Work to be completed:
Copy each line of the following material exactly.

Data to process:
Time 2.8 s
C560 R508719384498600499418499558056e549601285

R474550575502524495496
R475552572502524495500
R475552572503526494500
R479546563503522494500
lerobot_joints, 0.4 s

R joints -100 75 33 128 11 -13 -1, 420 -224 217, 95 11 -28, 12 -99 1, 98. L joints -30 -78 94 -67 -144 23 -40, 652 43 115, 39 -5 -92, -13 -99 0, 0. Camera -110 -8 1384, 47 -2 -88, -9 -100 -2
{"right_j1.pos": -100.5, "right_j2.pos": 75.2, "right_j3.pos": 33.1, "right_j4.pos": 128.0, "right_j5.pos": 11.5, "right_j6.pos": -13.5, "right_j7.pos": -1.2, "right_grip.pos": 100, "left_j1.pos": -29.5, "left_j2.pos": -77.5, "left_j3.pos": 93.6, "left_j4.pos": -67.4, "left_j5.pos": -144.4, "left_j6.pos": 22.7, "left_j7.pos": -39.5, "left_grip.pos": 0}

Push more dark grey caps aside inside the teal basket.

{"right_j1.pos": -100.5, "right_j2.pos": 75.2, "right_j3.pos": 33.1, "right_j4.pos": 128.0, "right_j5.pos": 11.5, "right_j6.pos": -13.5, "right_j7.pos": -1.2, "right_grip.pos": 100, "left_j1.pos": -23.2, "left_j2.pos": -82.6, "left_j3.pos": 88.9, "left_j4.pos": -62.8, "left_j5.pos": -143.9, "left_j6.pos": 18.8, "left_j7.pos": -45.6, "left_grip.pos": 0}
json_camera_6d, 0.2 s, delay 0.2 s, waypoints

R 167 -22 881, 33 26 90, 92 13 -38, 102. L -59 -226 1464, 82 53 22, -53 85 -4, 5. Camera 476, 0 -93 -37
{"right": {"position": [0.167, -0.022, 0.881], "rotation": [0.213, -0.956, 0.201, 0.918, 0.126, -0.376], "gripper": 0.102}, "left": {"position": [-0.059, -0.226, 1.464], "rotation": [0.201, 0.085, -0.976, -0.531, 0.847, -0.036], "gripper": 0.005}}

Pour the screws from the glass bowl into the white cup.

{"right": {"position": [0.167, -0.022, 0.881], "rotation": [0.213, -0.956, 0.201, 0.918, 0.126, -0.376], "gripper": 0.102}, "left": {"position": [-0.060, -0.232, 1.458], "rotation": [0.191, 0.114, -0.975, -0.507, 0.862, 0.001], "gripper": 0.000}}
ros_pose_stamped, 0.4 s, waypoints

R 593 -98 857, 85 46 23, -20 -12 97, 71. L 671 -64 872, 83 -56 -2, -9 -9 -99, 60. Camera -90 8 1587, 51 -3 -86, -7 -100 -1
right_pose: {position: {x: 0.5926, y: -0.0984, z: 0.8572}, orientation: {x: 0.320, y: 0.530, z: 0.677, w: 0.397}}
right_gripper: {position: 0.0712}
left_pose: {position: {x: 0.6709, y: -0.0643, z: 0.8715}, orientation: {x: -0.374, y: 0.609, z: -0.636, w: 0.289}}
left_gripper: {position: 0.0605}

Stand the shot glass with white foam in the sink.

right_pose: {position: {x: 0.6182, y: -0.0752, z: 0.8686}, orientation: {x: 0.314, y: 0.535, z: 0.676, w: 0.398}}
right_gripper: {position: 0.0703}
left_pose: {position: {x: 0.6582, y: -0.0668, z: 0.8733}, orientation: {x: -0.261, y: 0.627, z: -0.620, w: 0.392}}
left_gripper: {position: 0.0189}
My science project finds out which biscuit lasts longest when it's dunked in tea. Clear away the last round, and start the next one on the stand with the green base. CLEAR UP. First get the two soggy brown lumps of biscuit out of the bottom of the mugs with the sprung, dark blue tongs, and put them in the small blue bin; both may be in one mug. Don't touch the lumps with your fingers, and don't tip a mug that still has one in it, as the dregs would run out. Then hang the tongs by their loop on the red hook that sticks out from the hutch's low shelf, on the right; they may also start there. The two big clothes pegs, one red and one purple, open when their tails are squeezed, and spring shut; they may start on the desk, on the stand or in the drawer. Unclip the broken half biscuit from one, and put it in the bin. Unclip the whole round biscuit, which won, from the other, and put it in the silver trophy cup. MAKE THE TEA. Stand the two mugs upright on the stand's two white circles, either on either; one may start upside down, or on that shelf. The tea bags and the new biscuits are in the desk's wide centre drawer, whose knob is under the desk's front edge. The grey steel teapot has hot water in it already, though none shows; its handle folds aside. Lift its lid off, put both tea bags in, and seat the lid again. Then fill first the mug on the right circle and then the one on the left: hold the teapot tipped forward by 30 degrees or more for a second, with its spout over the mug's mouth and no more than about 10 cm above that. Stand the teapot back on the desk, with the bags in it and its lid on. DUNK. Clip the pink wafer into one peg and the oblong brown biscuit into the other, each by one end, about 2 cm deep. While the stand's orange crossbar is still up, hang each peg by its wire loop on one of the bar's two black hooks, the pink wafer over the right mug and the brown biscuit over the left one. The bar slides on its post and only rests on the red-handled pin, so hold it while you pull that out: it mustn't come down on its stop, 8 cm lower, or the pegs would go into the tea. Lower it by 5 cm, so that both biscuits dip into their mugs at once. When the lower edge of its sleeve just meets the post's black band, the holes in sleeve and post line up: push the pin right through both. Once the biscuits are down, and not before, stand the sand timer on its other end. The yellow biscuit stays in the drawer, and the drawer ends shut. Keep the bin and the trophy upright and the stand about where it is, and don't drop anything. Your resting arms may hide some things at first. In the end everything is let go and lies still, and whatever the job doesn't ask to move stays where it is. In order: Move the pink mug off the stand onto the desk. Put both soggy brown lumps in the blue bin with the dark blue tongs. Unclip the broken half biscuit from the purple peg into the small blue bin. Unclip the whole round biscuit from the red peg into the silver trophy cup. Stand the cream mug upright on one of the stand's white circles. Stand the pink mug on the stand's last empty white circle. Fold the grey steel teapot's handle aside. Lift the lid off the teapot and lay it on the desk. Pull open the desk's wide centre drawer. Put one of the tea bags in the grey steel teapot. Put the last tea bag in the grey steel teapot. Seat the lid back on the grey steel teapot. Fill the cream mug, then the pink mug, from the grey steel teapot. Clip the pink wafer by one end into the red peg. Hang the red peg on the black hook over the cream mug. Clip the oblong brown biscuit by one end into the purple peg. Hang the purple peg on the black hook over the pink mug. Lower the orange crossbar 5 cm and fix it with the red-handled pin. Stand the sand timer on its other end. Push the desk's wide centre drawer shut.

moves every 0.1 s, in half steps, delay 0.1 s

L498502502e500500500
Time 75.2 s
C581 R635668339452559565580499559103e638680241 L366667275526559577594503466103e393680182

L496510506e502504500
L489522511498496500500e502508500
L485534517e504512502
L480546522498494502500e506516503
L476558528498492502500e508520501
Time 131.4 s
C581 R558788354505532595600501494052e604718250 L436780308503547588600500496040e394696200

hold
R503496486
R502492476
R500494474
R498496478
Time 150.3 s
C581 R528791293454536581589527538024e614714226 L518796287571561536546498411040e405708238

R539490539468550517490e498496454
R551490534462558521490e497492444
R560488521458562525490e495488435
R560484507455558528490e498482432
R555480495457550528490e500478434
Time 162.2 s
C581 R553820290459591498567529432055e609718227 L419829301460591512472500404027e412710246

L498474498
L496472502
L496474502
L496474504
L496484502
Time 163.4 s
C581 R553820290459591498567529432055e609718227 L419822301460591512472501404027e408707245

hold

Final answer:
Time 2.8 s
C560 R508719384498600499418499558056e549601285

R474550575502524495496
R475552572502524495500
R475552572503526494500
R479546563503522494500
lerobot_joints, 0.4 s

R joints -100 75 33 128 11 -13 -1, 420 -224 217, 95 11 -28, 12 -99 1, 98. L joints -30 -78 94 -67 -144 23 -40, 652 43 115, 39 -5 -92, -13 -99 0, 0. Camera -110 -8 1384, 47 -2 -88, -9 -100 -2
{"right_j1.pos": -100.5, "right_j2.pos": 75.2, "right_j3.pos": 33.1, "right_j4.pos": 128.0, "right_j5.pos": 11.5, "right_j6.pos": -13.5, "right_j7.pos": -1.2, "right_grip.pos": 100, "left_j1.pos": -29.5, "left_j2.pos": -77.5, "left_j3.pos": 93.6, "left_j4.pos": -67.4, "left_j5.pos": -144.4, "left_j6.pos": 22.7, "left_j7.pos": -39.5, "left_grip.pos": 0}

Push more dark grey caps aside inside the teal basket.

{"right_j1.pos": -100.5, "right_j2.pos": 75.2, "right_j3.pos": 33.1, "right_j4.pos": 128.0, "right_j5.pos": 11.5, "right_j6.pos": -13.5, "right_j7.pos": -1.2, "right_grip.pos": 100, "left_j1.pos": -23.2, "left_j2.pos": -82.6, "left_j3.pos": 88.9, "left_j4.pos": -62.8, "left_j5.pos": -143.9, "left_j6.pos": 18.8, "left_j7.pos": -45.6, "left_grip.pos": 0}
json_camera_6d, 0.2 s, delay 0.2 s, waypoints

R 167 -22 881, 33 26 90, 92 13 -38, 102. L -59 -226 1464, 82 53 22, -53 85 -4, 5. Camera 476, 0 -93 -37
{"right": {"position": [0.167, -0.022, 0.881], "rotation": [0.213, -0.956, 0.201, 0.918, 0.126, -0.376], "gripper": 0.102}, "left": {"position": [-0.059, -0.226, 1.464], "rotation": [0.201, 0.085, -0.976, -0.531, 0.847, -0.036], "gripper": 0.005}}

Pour the screws from the glass bowl into the white cup.

{"right": {"position": [0.167, -0.022, 0.881], "rotation": [0.213, -0.956, 0.201, 0.918, 0.126, -0.376], "gripper": 0.102}, "left": {"position": [-0.060, -0.232, 1.458], "rotation": [0.191, 0.114, -0.975, -0.507, 0.862, 0.001], "gripper": 0.000}}
ros_pose_stamped, 0.4 s, waypoints

R 593 -98 857, 85 46 23, -20 -12 97, 71. L 671 -64 872, 83 -56 -2, -9 -9 -99, 60. Camera -90 8 1587, 51 -3 -86, -7 -100 -1
right_pose: {position: {x: 0.5926, y: -0.0984, z: 0.8572}, orientation: {x: 0.320, y: 0.530, z: 0.677, w: 0.397}}
right_gripper: {position: 0.0712}
left_pose: {position: {x: 0.6709, y: -0.0643, z: 0.8715}, orientation: {x: -0.374, y: 0.609, z: -0.636, w: 0.289}}
left_gripper: {position: 0.0605}

Stand the shot glass with white foam in the sink.

right_pose: {position: {x: 0.6182, y: -0.0752, z: 0.8686}, orientation: {x: 0.314, y: 0.535, z: 0.676, w: 0.398}}
right_gripper: {position: 0.0703}
left_pose: {position: {x: 0.6582, y: -0.0668, z: 0.8733}, orientation: {x: -0.261, y: 0.627, z: -0.620, w: 0.392}}
left_gripper: {position: 0.0189}
My science project finds out which biscuit lasts longest when it's dunked in tea. Clear away the last round, and start the next one on the stand with the green base. CLEAR UP. First get the two soggy brown lumps of biscuit out of the bottom of the mugs with the sprung, dark blue tongs, and put them in the small blue bin; both may be in one mug. Don't touch the lumps with your fingers, and don't tip a mug that still has one in it, as the dregs would run out. Then hang the tongs by their loop on the red hook that sticks out from the hutch's low shelf, on the right; they may also start there. The two big clothes pegs, one red and one purple, open when their tails are squeezed, and spring shut; they may start on the desk, on the stand or in the drawer. Unclip the broken half biscuit from one, and put it in the bin. Unclip the whole round biscuit, which won, from the other, and put it in the silver trophy cup. MAKE THE TEA. Stand the two mugs upright on the stand's two white circles, either on either; one may start upside down, or on that shelf. The tea bags and the new biscuits are in the desk's wide centre drawer, whose knob is under the desk's front edge. The grey steel teapot has hot water in it already, though none shows; its handle folds aside. Lift its lid off, put both tea bags in, and seat the lid again. Then fill first the mug on the right circle and then the one on the left: hold the teapot tipped forward by 30 degrees or more for a second, with its spout over the mug's mouth and no more than about 10 cm above that. Stand the teapot back on the desk, with the bags in it and its lid on. DUNK. Clip the pink wafer into one peg and the oblong brown biscuit into the other, each by one end, about 2 cm deep. While the stand's orange crossbar is still up, hang each peg by its wire loop on one of the bar's two black hooks, the pink wafer over the right mug and the brown biscuit over the left one. The bar slides on its post and only rests on the red-handled pin, so hold it while you pull that out: it mustn't come down on its stop, 8 cm lower, or the pegs would go into the tea. Lower it by 5 cm, so that both biscuits dip into their mugs at once. When the lower edge of its sleeve just meets the post's black band, the holes in sleeve and post line up: push the pin right through both. Once the biscuits are down, and not before, stand the sand timer on its other end. The yellow biscuit stays in the drawer, and the drawer ends shut. Keep the bin and the trophy upright and the stand about where it is, and don't drop anything. Your resting arms may hide some things at first. In the end everything is let go and lies still, and whatever the job doesn't ask to move stays where it is. In order: Move the pink mug off the stand onto the desk. Put both soggy brown lumps in the blue bin with the dark blue tongs. Unclip the broken half biscuit from the purple peg into the small blue bin. Unclip the whole round biscuit from the red peg into the silver trophy cup. Stand the cream mug upright on one of the stand's white circles. Stand the pink mug on the stand's last empty white circle. Fold the grey steel teapot's handle aside. Lift the lid off the teapot and lay it on the desk. Pull open the desk's wide centre drawer. Put one of the tea bags in the grey steel teapot. Put the last tea bag in the grey steel teapot. Seat the lid back on the grey steel teapot. Fill the cream mug, then the pink mug, from the grey steel teapot. Clip the pink wafer by one end into the red peg. Hang the red peg on the black hook over the cream mug. Clip the oblong brown biscuit by one end into the purple peg. Hang the purple peg on the black hook over the pink mug. Lower the orange crossbar 5 cm and fix it with the red-handled pin. Stand the sand timer on its other end. Push the desk's wide centre drawer shut.

moves every 0.1 s, in half steps, delay 0.1 s

L498502502e500500500
Time 75.2 s
C581 R635668339452559565580499559103e638680241 L366667275526559577594503466103e393680182

L496510506e502504500
L489522511498496500500e502508500
L485534517e504512502
L480546522498494502500e506516503
L476558528498492502500e508520501
Time 131.4 s
C581 R558788354505532595600501494052e604718250 L436780308503547588600500496040e394696200

hold
R503496486
R502492476
R500494474
R498496478
Time 150.3 s
C581 R528791293454536581589527538024e614714226 L518796287571561536546498411040e405708238

R539490539468550517490e498496454
R551490534462558521490e497492444
R560488521458562525490e495488435
R560484507455558528490e498482432
R555480495457550528490e500478434
Time 162.2 s
C581 R553820290459591498567529432055e609718227 L419829301460591512472500404027e412710246

L498474498
L496472502
L496474502
L496474504
L496484502
Time 163.4 s
C581 R553820290459591498567529432055e609718227 L419822301460591512472501404027e408707245

hold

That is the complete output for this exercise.